Are you saying here that the situationists mistook circulation (or advertising) for production (or the commodity).
 
118118 said:
Are you saying here that the situationists mistook circulation (or advertising) for production (or the commodity).

no i'm saying that they mistook circulation and the commodity form for the whole and so tended to overlook the contested and dynamic nature of capitalism as a social relation.
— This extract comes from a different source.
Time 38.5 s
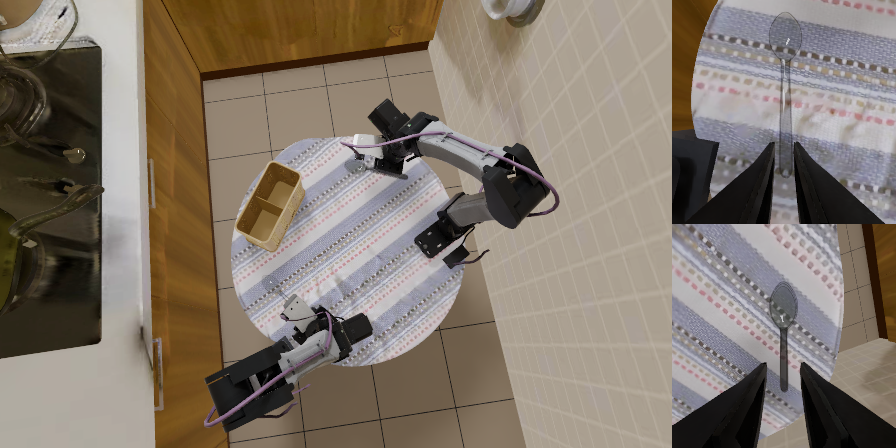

They overlooked how capital sets the working class to work and how it is a process that involves constant struggle and compromise, meaning that the spectacle is not an overarching field of bourgeois dominance but rather it will contain many fractures and fissures in which the needs and desires of the proletariat will be glanced.
 
revol68 said:
mistook circulation and the commodity form for the whole and so tended to overlook the... social relation.
Becasue they failed to see that
revol68 said:
production and circulation (are seperate as shown by)... For example advertising makes no sense without the commodity yet we can have a commodity form without advertising .
I see now.

Does 'the social relation' in Marx refer to the form of production e.g. the "social relation" of me to a factory worker is him being wage slave and me being unemployed. I ask becasue I have read that the "economic relation" is something different, but can not think of what it could be.